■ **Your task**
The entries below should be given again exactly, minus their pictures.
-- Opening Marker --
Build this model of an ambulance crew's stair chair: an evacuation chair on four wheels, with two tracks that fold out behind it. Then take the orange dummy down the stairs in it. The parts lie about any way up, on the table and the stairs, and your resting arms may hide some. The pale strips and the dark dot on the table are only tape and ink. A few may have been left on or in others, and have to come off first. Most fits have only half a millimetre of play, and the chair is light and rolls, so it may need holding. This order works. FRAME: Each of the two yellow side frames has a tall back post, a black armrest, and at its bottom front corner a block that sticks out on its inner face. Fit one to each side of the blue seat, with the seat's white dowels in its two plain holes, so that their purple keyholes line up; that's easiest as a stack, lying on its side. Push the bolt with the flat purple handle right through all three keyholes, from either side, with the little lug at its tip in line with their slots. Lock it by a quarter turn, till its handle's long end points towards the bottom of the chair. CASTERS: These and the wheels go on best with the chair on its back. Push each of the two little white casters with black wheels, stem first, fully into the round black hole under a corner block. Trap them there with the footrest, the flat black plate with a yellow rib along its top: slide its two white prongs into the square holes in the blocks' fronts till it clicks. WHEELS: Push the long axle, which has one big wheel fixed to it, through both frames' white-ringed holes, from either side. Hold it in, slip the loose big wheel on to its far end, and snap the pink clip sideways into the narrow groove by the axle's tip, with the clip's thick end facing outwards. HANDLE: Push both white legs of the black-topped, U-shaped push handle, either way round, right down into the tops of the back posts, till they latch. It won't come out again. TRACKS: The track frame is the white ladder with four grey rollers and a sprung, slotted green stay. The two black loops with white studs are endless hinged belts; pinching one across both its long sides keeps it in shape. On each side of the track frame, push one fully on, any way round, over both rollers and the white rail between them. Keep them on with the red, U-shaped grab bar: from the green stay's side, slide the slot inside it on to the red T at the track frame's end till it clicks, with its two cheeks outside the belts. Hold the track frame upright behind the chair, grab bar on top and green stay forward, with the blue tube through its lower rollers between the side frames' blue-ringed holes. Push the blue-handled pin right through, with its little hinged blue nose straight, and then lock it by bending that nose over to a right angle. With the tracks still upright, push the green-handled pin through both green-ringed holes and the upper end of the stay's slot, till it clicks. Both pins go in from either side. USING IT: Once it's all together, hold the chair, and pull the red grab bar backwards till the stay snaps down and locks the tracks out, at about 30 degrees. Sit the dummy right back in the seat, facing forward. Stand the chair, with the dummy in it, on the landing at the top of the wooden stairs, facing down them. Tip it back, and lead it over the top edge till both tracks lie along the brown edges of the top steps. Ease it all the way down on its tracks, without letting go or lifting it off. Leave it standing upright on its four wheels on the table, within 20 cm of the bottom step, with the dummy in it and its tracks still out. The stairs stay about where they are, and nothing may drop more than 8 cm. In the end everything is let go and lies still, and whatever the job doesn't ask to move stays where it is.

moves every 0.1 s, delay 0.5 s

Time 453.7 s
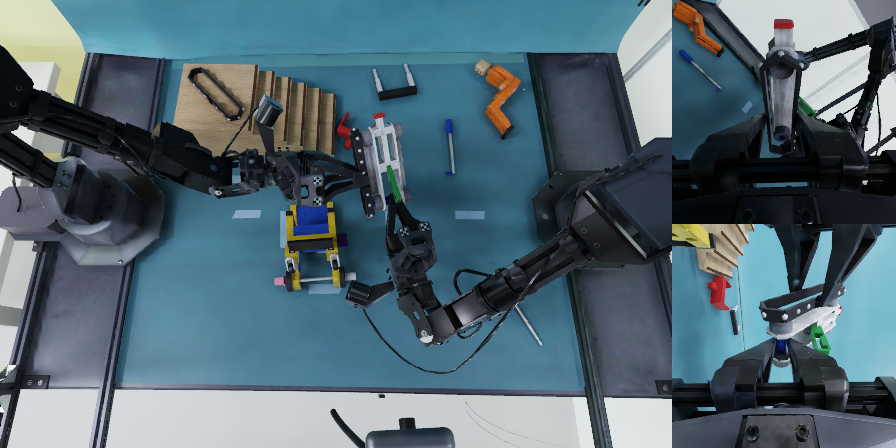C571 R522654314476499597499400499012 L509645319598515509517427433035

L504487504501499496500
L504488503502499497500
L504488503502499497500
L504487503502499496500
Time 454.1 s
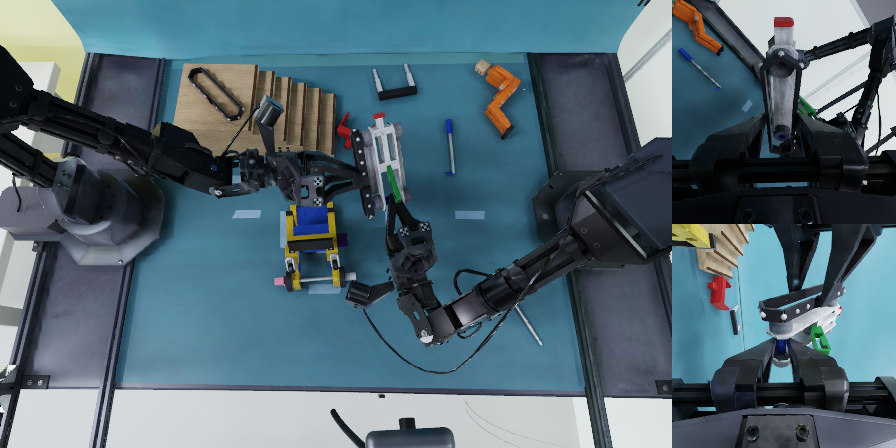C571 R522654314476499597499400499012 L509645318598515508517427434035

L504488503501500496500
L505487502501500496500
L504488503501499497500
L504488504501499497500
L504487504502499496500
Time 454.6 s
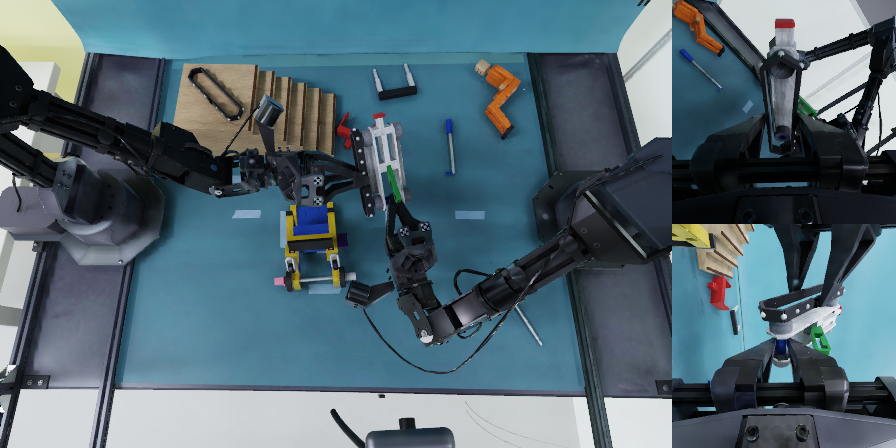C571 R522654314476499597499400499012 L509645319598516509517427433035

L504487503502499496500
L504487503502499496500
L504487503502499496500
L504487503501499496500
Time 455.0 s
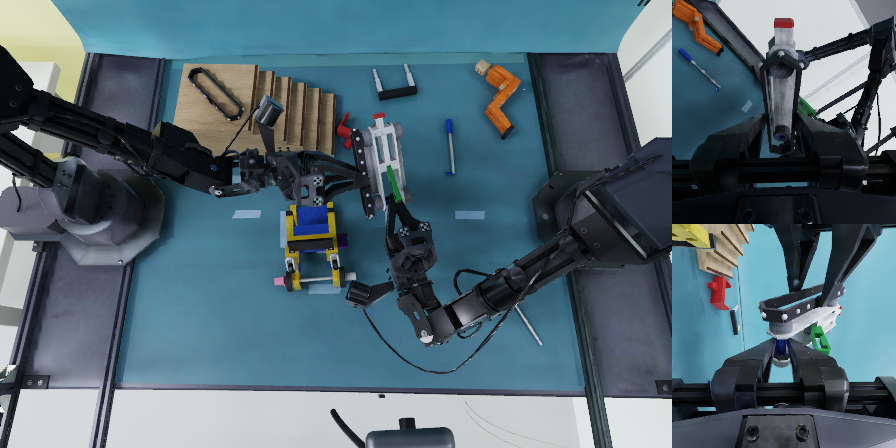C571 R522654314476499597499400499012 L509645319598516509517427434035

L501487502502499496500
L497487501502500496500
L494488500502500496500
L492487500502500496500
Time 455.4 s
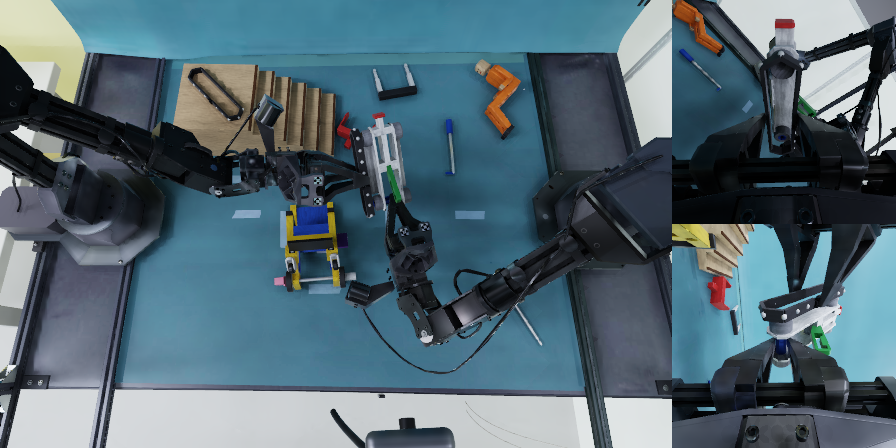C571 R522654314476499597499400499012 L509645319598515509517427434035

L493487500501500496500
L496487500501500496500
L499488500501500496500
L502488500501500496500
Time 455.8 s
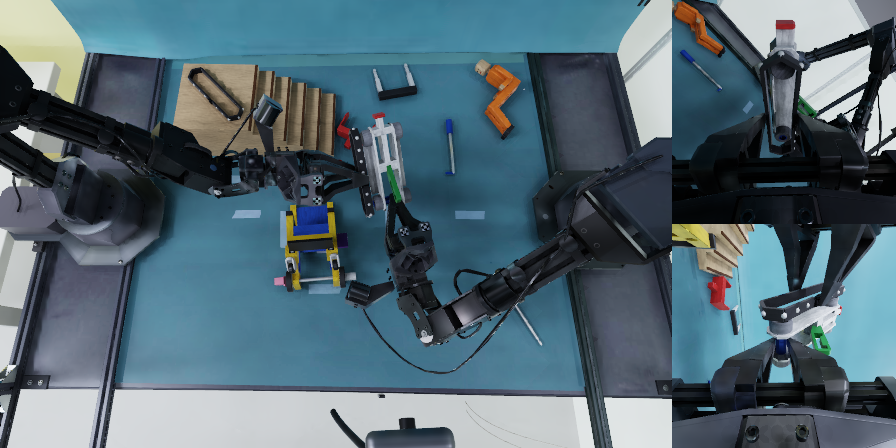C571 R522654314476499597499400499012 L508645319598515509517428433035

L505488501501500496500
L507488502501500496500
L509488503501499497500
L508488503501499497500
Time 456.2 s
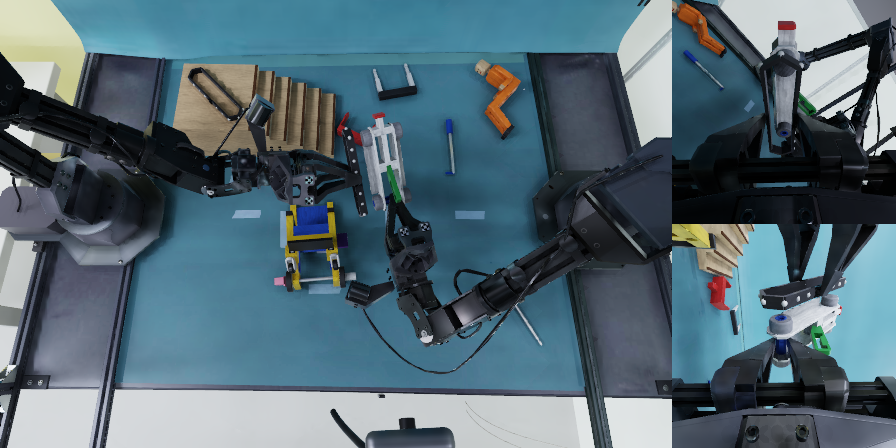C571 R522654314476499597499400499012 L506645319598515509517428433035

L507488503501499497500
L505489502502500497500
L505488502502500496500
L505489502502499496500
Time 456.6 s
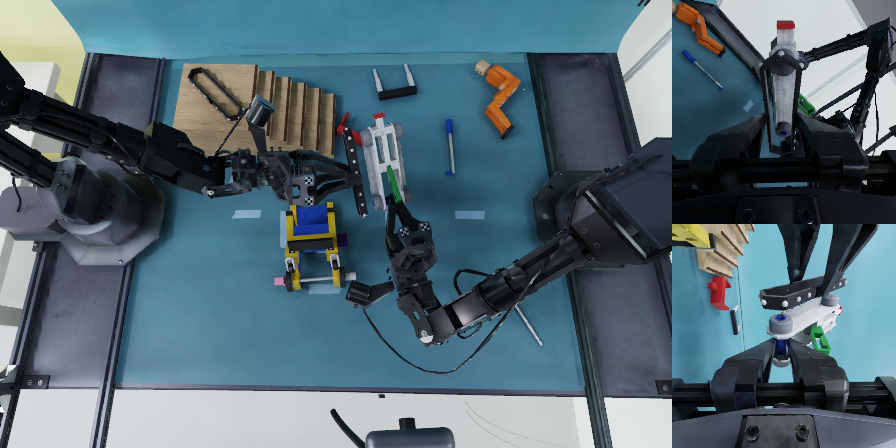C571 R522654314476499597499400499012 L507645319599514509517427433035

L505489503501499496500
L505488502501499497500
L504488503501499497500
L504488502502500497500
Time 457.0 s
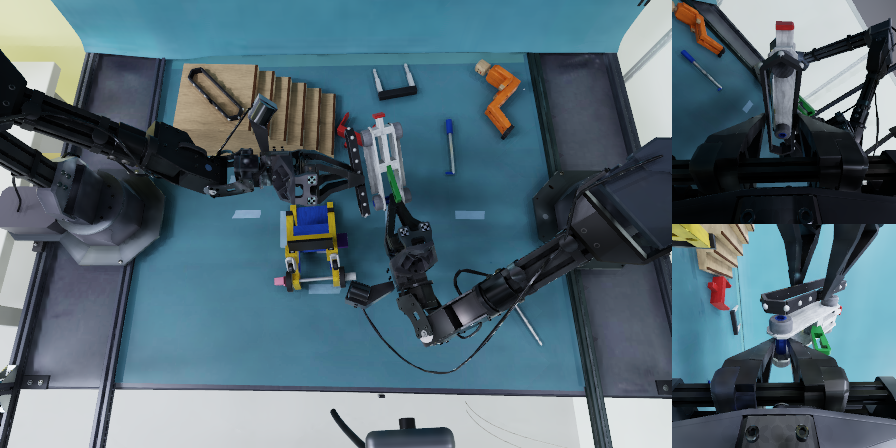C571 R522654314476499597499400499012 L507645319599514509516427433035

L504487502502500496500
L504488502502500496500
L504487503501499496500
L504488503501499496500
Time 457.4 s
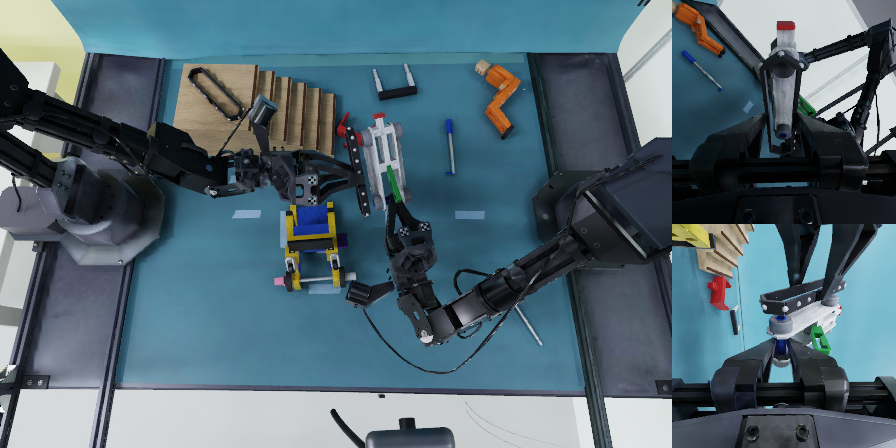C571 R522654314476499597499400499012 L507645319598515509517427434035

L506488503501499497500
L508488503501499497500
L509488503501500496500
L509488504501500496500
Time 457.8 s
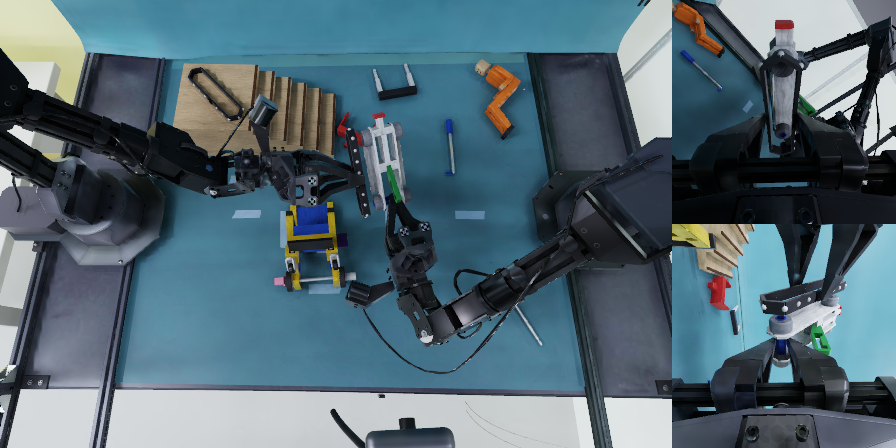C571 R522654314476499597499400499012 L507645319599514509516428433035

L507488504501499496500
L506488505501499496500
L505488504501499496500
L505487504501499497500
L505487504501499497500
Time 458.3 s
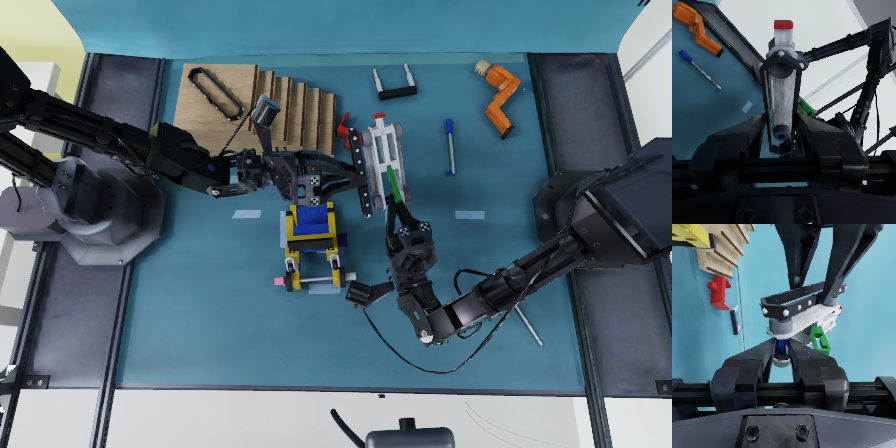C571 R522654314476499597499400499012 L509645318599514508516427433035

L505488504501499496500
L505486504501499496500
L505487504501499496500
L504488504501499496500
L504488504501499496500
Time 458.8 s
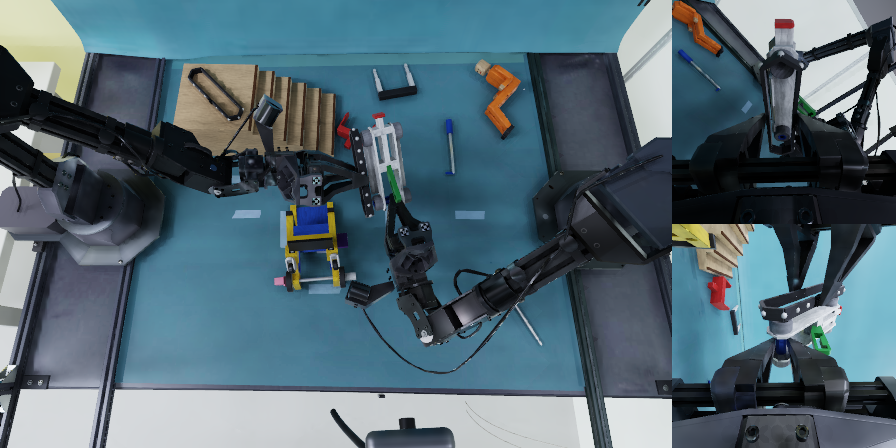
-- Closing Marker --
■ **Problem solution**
Build this model of an ambulance crew's stair chair: an evacuation chair on four wheels, with two tracks that fold out behind it. Then take the orange dummy down the stairs in it. The parts lie about any way up, on the table and the stairs, and your resting arms may hide some. The pale strips and the dark dot on the table are only tape and ink. A few may have been left on or in others, and have to come off first. Most fits have only half a millimetre of play, and the chair is light and rolls, so it may need holding. This order works. FRAME: Each of the two yellow side frames has a tall back post, a black armrest, and at its bottom front corner a block that sticks out on its inner face. Fit one to each side of the blue seat, with the seat's white dowels in its two plain holes, so that their purple keyholes line up; that's easiest as a stack, lying on its side. Push the bolt with the flat purple handle right through all three keyholes, from either side, with the little lug at its tip in line with their slots. Lock it by a quarter turn, till its handle's long end points towards the bottom of the chair. CASTERS: These and the wheels go on best with the chair on its back. Push each of the two little white casters with black wheels, stem first, fully into the round black hole under a corner block. Trap them there with the footrest, the flat black plate with a yellow rib along its top: slide its two white prongs into the square holes in the blocks' fronts till it clicks. WHEELS: Push the long axle, which has one big wheel fixed to it, through both frames' white-ringed holes, from either side. Hold it in, slip the loose big wheel on to its far end, and snap the pink clip sideways into the narrow groove by the axle's tip, with the clip's thick end facing outwards. HANDLE: Push both white legs of the black-topped, U-shaped push handle, either way round, right down into the tops of the back posts, till they latch. It won't come out again. TRACKS: The track frame is the white ladder with four grey rollers and a sprung, slotted green stay. The two black loops with white studs are endless hinged belts; pinching one across both its long sides keeps it in shape. On each side of the track frame, push one fully on, any way round, over both rollers and the white rail between them. Keep them on with the red, U-shaped grab bar: from the green stay's side, slide the slot inside it on to the red T at the track frame's end till it clicks, with its two cheeks outside the belts. Hold the track frame upright behind the chair, grab bar on top and green stay forward, with the blue tube through its lower rollers between the side frames' blue-ringed holes. Push the blue-handled pin right through, with its little hinged blue nose straight, and then lock it by bending that nose over to a right angle. With the tracks still upright, push the green-handled pin through both green-ringed holes and the upper end of the stay's slot, till it clicks. Both pins go in from either side. USING IT: Once it's all together, hold the chair, and pull the red grab bar backwards till the stay snaps down and locks the tracks out, at about 30 degrees. Sit the dummy right back in the seat, facing forward. Stand the chair, with the dummy in it, on the landing at the top of the wooden stairs, facing down them. Tip it back, and lead it over the top edge till both tracks lie along the brown edges of the top steps. Ease it all the way down on its tracks, without letting go or lifting it off. Leave it standing upright on its four wheels on the table, within 20 cm of the bottom step, with the dummy in it and its tracks still out. The stairs stay about where they are, and nothing may drop more than 8 cm. In the end everything is let go and lies still, and whatever the job doesn't ask to move stays where it is.

moves every 0.1 s, delay 0.5 s

Time 453.7 s
C571 R522654314476499597499400499012 L509645319598515509517427433035

L504487504501499496500
L504488503502499497500
L504488503502499497500
L504487503502499496500
Time 454.1 s
C571 R522654314476499597499400499012 L509645318598515508517427434035

L504488503501500496500
L505487502501500496500
L504488503501499497500
L504488504501499497500
L504487504502499496500
Time 454.6 s
C571 R522654314476499597499400499012 L509645319598516509517427433035

L504487503502499496500
L504487503502499496500
L504487503502499496500
L504487503501499496500
Time 455.0 s
C571 R522654314476499597499400499012 L509645319598516509517427434035

L501487502502499496500
L497487501502500496500
L494488500502500496500
L492487500502500496500
Time 455.4 s
C571 R522654314476499597499400499012 L509645319598515509517427434035

L493487500501500496500
L496487500501500496500
L499488500501500496500
L502488500501500496500
Time 455.8 s
C571 R522654314476499597499400499012 L508645319598515509517428433035

L505488501501500496500
L507488502501500496500
L509488503501499497500
L508488503501499497500
Time 456.2 s
C571 R522654314476499597499400499012 L506645319598515509517428433035

L507488503501499497500
L505489502502500497500
L505488502502500496500
L505489502502499496500
Time 456.6 s
C571 R522654314476499597499400499012 L507645319599514509517427433035

L505489503501499496500
L505488502501499497500
L504488503501499497500
L504488502502500497500
Time 457.0 s
C571 R522654314476499597499400499012 L507645319599514509516427433035

L504487502502500496500
L504488502502500496500
L504487503501499496500
L504488503501499496500
Time 457.4 s
C571 R522654314476499597499400499012 L507645319598515509517427434035

L506488503501499497500
L508488503501499497500
L509488503501500496500
L509488504501500496500
Time 457.8 s
C571 R522654314476499597499400499012 L507645319599514509516428433035

L507488504501499496500
L506488505501499496500
L505488504501499496500
L505487504501499497500
L505487504501499497500
Time 458.3 s
C571 R522654314476499597499400499012 L509645318599514508516427433035

L505488504501499496500
L505486504501499496500
L505487504501499496500
L504488504501499496500
L504488504501499496500
Time 458.8 s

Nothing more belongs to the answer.